First, inherent limitations of meta-analyses and combining data from (retrospective) observational studies should be taken into consideration [40]. Secondly, selection bias (of patients included in the studies) might have influenced the study outcomes due to the nature of observational studies (i.e. no randomized allocation of patients to treatment options). Thirdly, publication bias may have potentially led to underestimation of the pooled estimates when studies with relatively poor outcomes are not published. Fourthly, by reporting LORs, we assumed a constant hazard for the valve-related events and late mortality, while in fact the distributions of these events are time-related [26]. Fifthly, initially we wished to provide separate results for different age groups.
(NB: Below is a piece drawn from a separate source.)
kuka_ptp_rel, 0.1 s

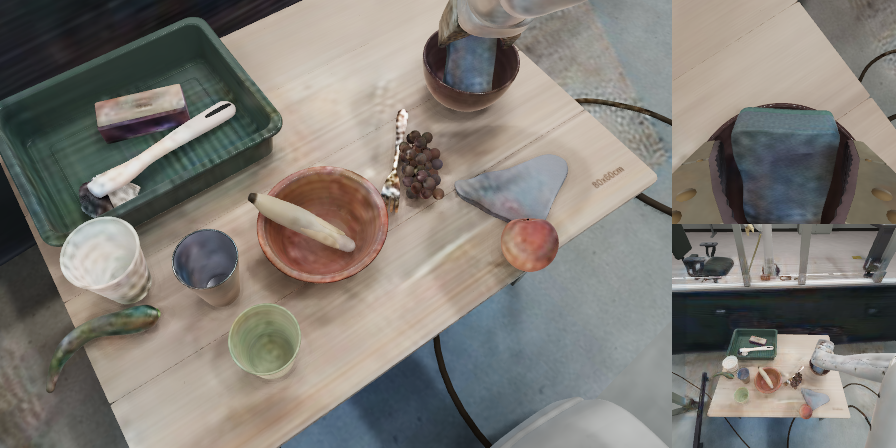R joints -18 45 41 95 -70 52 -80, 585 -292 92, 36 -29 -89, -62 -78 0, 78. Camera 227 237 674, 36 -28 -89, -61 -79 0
However, this was not possible because most studies included patients of all ages. Finally, there was substantial heterogeneity between studies in most outcome measures, which may potentially lead to inaccurate results. However, we pursued a thorough examination of possible sources of heterogeneity using univariable meta-regression analysis and we identified several covariates that may explain the heterogeneity between studies in the outcome measures. We deliberately did not perform multivariable meta-regression analysis because the underlying data were based on observational studies.

CONCLUSION

This comprehensive systematic review and meta-analysis provided an overview of the outcomes after surgical AVR with bioprostheses and allografts during the last 15 years. The results of this systematic review and meta-analysis can support patients and doctors in the prosthetic valve choice and can be used in microsimulation models to predict patient outcomes and estimate the cost-effectiveness of AVR with bioprostheses or allografts compared with current and future heart valve prostheses.

SUPPLEMENTARY MATERIAL

Supplementary material is available at

Funding

This work was supported by the Netherlands CardioVascular Research Initiative: The Dutch Heart Foundation, Dutch Federation of University Medical Centres, the Netherlands Organisation for Health Research and Development and the Royal Netherlands Academy of Sciences. Funding to pay the Open Access publication charges for this article was provided by Netherlands Cardio Vascular Research Initiative: The Dutch Heart Foundation, Dutch Federation of University Medical Centres, the Netherlands Organisation for Health Research and Development and the Royal Netherlands Academy of Sciences.

Conflict of interest: none declared.